White House Press Secretary Robert Gibbs told CBS’ “Face the Nation” Sunday that the “bottom line” for the president is “choice and competition in the insurance market.”
“The president has thus far sided with the notion that that can best be done through a public option,” Gibbs said.
I just love how the government monopoly would be called an option. You could either choose the government, or choose the businesses who have been regulated to the point of irrelevance or indistinction in relation to the government!
Even though this looks like a face-saving move (“We’re going to lose. Let’s at least propose a plan-B with a word that will make all our far-left friends happy”), I think this is a much more palatable idea.
As proposed by Conrad, the co-ops would receive federal startup money, but then would operate independently of the government. They would have to maintain the same financial reserves that private companies are required to keep to handle unexpectedly high claims.

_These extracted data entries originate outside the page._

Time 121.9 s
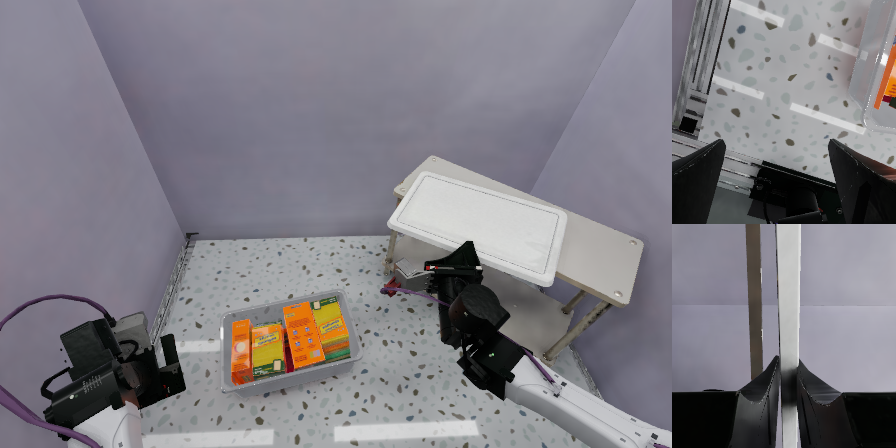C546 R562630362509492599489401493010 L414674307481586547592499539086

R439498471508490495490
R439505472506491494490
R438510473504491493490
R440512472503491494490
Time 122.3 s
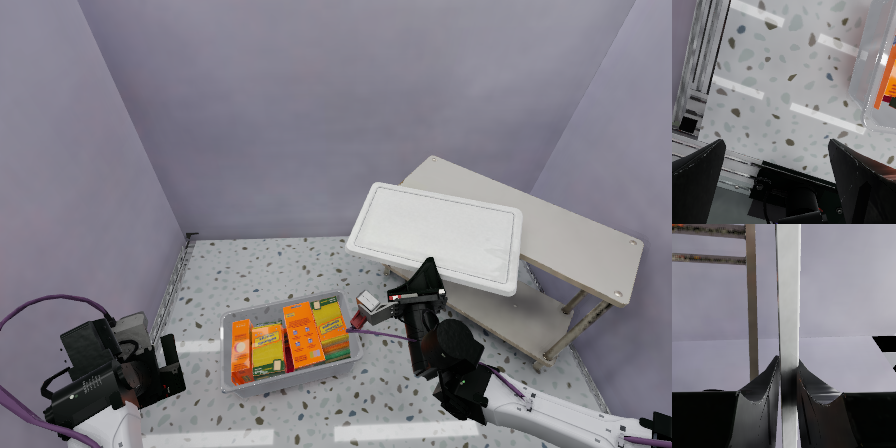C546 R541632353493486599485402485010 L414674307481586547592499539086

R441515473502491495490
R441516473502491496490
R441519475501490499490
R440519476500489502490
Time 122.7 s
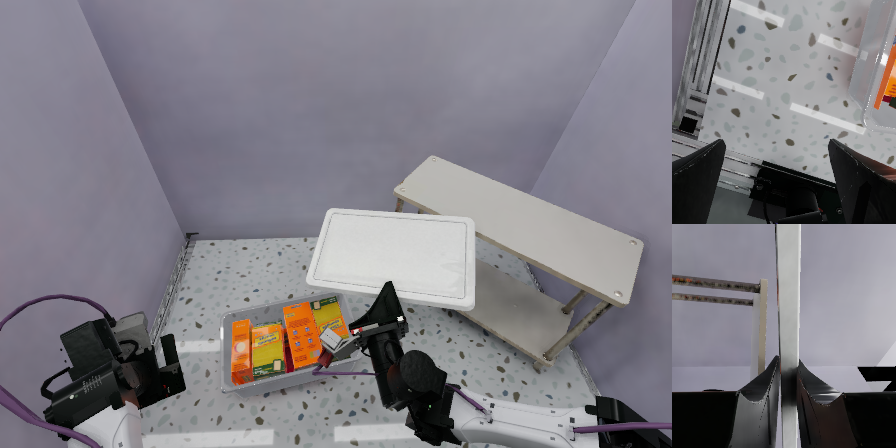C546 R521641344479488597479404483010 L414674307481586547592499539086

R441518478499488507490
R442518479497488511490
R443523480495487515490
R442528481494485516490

The co-op thing could work well, if people listen to what this guy has to say at the Wall Street Journal. Turns out John Mackey, CEO of Whole Foods, has been offering what I think is an innovative and efficient health care plan (involving a co-opy tool, the health care savings plan) for all employees working 30 hours or more a week.

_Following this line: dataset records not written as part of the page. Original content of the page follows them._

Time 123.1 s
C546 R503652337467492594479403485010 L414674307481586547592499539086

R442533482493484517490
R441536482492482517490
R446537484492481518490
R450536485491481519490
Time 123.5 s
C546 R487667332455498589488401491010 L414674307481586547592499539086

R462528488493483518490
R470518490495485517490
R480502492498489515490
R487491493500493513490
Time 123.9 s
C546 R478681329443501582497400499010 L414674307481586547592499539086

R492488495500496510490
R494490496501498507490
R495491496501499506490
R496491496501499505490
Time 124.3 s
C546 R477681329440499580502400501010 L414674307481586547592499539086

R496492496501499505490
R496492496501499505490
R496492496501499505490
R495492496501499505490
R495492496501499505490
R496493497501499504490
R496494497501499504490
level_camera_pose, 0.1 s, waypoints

From the FOXNews article documenting the reaction to Mackey’s op-ed,
Whole Foods pays 100 percent of the premiums, but not the deductibles, for all employees who work 30 hours or more per week, or about 89 percent of its workers, and gives each employee $1,800 per year in “health-care dollars” that can be used for health and wellness expenses, according to the article.
Among the recommendations he made: equalizing tax laws for health insurance benefits; repealing all state laws which prevent insurance companies from competing across state lines; repealing government mandates regarding who they must cover; and enacting tort reform and Medicare reform.
Mackey argued that health care is not a right, noting that neither the Declaration of Independence nor the Constitution guarantees it.
Oh, I can only imagine the froth of foamy rage on the lips of so many Whole Foods shoppers as they read a seller of organic earth-friendly foods saying that health care is not a political right! Although Christians like myself and Alton Brown shop there, he and I are just ignorant Southerners. And although Whole Foods is a Southern company, Californians talk about the place like they own it. I just love this! (Although I will grant that Austin, where Whole Foods began, and which is a very cool town, is like a pocket of California in Texas.)
So we’ve got a word (“co-op”) that granola types love, but that in the health care field is used almost exclusively by Christians; and we’ve got a retail operation that is the pride of granola types, but all along has been operating in a way that pisses them off. Oh, how I love the irony.
Supporting co-ops as they start up is a great idea…but it will only be different from what we have now if we can have open competition between all providers of some sort of “medical insurance”. The real problem here is that we have a system that drives prices ever upward, and therefore forces people either to participate in the system or go begging to the government. Until that is somehow dealt with, the oppression of the poor won’t stop. Health care co-ops were part of the solution. Can they be such if they simply become part of a maze of government bureaucracy?